May i know if in our area, you experience the same? I have it suppressed on my router due to dampening, unfortunately it's the route used to our Thailand office.

5 Replies 5

Here's the status from looking glass.

The route has been stable for over 3 weeks. Check for problems on your end.

route-server>show ip route 203.146.224.0

Routing entry for 203.146.224.0/21, supernet

Known via "bgp 65000", distance 20, metric 0

Tag 7018, type external

Last update from 12.123.1.236 3w4d ago

Routing Descriptor Blocks:

* 12.123.1.236, from 12.123.1.236, 3w4d ago

Route metric is 0, traffic share count is 1

AS Hops 3

Route tag 7018

HTH

Sundar

Hello Sundar,

May i know which router server you used? Would it be possible that at your side of the world it may not flap, while it is flapping on my side?

Thanks!

It was ATT.

Though what you are saying is possible but I doubt that may be the case. If that was the case then the provider you are peering with may have already dampened that prefix. Here's a list of looking glass sites that you may want to take a look.
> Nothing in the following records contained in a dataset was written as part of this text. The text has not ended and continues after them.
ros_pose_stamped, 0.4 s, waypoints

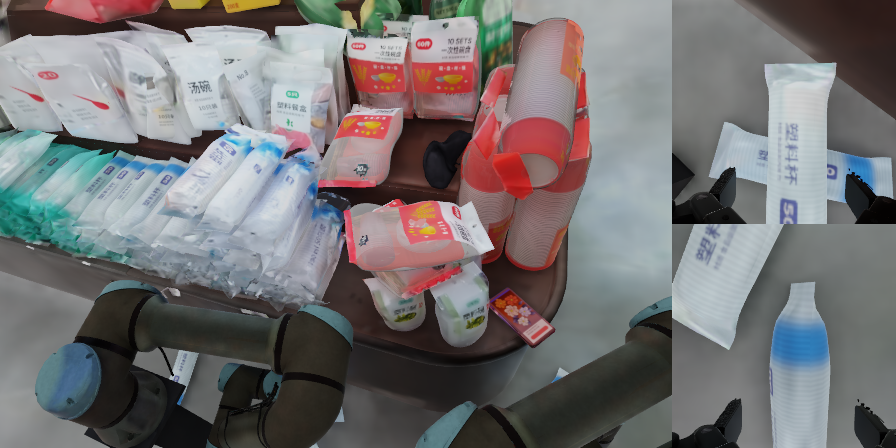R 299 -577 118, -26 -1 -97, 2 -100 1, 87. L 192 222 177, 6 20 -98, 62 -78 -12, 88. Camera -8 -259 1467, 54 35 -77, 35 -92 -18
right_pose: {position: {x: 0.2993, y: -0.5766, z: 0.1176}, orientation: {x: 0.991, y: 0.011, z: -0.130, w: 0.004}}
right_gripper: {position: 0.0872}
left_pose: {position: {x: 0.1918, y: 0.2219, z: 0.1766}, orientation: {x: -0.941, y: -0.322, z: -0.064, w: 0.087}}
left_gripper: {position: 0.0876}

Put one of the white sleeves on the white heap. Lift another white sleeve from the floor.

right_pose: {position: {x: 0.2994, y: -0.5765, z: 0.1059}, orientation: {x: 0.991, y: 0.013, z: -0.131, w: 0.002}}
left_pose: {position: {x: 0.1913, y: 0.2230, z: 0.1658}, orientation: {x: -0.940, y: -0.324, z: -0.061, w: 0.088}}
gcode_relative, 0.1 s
http://www.nanog.org/lookingglass.html

HTH

Sundar

I was thinking more like, the frequent advertisement and withdrawal came from my ISP that caused the suppression. I looked into my router's damped routes, i have something like 30 thousand lines of prefixes. Is this normal?

Hi,

just a side note: route flap dampening is officially NOT recommended any more. There are more problems than gain. Have a look f.e. at RIPE document 378 explaining this recommendation:

http://ripe.net/ripe/docs/ripe-378.html

Excerpt:

4.0 Recommendation

This Routing Working Group document proposes that with the current implementations of BGP flap damping, the application of flap damping in ISP networks is NOT recommended. The recommendations given in ripe-229 and previous documents [2] are considered obsolete henceforth.

If flap damping is implemented, the ISP operating that network will cause side-effects to their customers and the Internet users of their customers' content and services as described in the previous sections. These side-effects would quite likely be worse than the impact caused by simply not running flap damping at all.

So I would turn it off immediately, to avoid connectivity issues. If you have concerns about BGP CPU usage, you could use a route-map to exclude certain networks from dampening. Example configs can also be found online following the links in the above mentioned document.

Hope this helps! Please use the rating system.